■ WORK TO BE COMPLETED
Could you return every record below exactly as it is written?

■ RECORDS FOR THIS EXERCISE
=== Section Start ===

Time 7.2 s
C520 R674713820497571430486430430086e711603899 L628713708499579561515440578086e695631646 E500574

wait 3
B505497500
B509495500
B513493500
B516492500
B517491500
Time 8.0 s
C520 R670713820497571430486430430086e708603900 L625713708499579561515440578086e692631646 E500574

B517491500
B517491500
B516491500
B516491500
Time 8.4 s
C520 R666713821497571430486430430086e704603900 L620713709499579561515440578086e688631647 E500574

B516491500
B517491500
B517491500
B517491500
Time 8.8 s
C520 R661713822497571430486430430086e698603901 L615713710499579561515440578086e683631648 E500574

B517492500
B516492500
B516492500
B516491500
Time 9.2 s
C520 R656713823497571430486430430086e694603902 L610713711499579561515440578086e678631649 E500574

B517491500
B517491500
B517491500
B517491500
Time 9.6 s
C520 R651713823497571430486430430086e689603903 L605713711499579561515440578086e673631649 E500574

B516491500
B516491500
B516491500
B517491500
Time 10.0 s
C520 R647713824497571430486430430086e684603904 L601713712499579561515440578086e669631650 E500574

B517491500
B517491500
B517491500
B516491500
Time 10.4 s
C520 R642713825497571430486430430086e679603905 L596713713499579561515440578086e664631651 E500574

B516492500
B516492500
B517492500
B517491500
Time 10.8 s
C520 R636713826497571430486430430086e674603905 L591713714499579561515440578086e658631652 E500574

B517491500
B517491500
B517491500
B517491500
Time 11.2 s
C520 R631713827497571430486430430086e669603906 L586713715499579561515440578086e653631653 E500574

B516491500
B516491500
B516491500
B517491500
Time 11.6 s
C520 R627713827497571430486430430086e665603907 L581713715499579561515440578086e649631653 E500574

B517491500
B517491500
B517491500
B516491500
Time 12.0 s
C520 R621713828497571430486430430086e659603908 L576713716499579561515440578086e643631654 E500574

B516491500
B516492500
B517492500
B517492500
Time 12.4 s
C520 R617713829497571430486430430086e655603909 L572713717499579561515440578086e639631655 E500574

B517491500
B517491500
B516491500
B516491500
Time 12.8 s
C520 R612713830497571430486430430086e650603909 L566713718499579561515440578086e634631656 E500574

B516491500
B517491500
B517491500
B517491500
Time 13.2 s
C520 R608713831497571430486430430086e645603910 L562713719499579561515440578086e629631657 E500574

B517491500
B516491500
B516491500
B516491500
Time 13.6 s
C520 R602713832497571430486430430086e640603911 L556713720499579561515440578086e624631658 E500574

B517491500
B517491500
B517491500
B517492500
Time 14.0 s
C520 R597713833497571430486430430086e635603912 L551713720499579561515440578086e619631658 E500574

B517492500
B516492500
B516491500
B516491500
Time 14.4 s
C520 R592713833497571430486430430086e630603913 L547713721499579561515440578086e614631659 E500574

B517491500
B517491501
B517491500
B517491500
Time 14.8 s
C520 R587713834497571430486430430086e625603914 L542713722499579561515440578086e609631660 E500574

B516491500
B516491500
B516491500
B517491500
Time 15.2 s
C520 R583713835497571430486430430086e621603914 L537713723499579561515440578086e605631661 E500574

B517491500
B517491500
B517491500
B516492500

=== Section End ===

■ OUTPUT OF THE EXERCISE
Time 7.2 s
C520 R674713820497571430486430430086e711603899 L628713708499579561515440578086e695631646 E500574

wait 3
B505497500
B509495500
B513493500
B516492500
B517491500
Time 8.0 s
C520 R670713820497571430486430430086e708603900 L625713708499579561515440578086e692631646 E500574

B517491500
B517491500
B516491500
B516491500
Time 8.4 s
C520 R666713821497571430486430430086e704603900 L620713709499579561515440578086e688631647 E500574

B516491500
B517491500
B517491500
B517491500
Time 8.8 s
C520 R661713822497571430486430430086e698603901 L615713710499579561515440578086e683631648 E500574

B517492500
B516492500
B516492500
B516491500
Time 9.2 s
C520 R656713823497571430486430430086e694603902 L610713711499579561515440578086e678631649 E500574

B517491500
B517491500
B517491500
B517491500
Time 9.6 s
C520 R651713823497571430486430430086e689603903 L605713711499579561515440578086e673631649 E500574

B516491500
B516491500
B516491500
B517491500
Time 10.0 s
C520 R647713824497571430486430430086e684603904 L601713712499579561515440578086e669631650 E500574

B517491500
B517491500
B517491500
B516491500
Time 10.4 s
C520 R642713825497571430486430430086e679603905 L596713713499579561515440578086e664631651 E500574

B516492500
B516492500
B517492500
B517491500
Time 10.8 s
C520 R636713826497571430486430430086e674603905 L591713714499579561515440578086e658631652 E500574

B517491500
B517491500
B517491500
B517491500
Time 11.2 s
C520 R631713827497571430486430430086e669603906 L586713715499579561515440578086e653631653 E500574

B516491500
B516491500
B516491500
B517491500
Time 11.6 s
C520 R627713827497571430486430430086e665603907 L581713715499579561515440578086e649631653 E500574

B517491500
B517491500
B517491500
B516491500
Time 12.0 s
C520 R621713828497571430486430430086e659603908 L576713716499579561515440578086e643631654 E500574

B516491500
B516492500
B517492500
B517492500
Time 12.4 s
C520 R617713829497571430486430430086e655603909 L572713717499579561515440578086e639631655 E500574

B517491500
B517491500
B516491500
B516491500
Time 12.8 s
C520 R612713830497571430486430430086e650603909 L566713718499579561515440578086e634631656 E500574

B516491500
B517491500
B517491500
B517491500
Time 13.2 s
C520 R608713831497571430486430430086e645603910 L562713719499579561515440578086e629631657 E500574

B517491500
B516491500
B516491500
B516491500
Time 13.6 s
C520 R602713832497571430486430430086e640603911 L556713720499579561515440578086e624631658 E500574

B517491500
B517491500
B517491500
B517492500
Time 14.0 s
C520 R597713833497571430486430430086e635603912 L551713720499579561515440578086e619631658 E500574

B517492500
B516492500
B516491500
B516491500
Time 14.4 s
C520 R592713833497571430486430430086e630603913 L547713721499579561515440578086e614631659 E500574

B517491500
B517491501
B517491500
B517491500
Time 14.8 s
C520 R587713834497571430486430430086e625603914 L542713722499579561515440578086e609631660 E500574

B516491500
B516491500
B516491500
B517491500
Time 15.2 s
C520 R583713835497571430486430430086e621603914 L537713723499579561515440578086e605631661 E500574

B517491500
B517491500
B517491500
B516492500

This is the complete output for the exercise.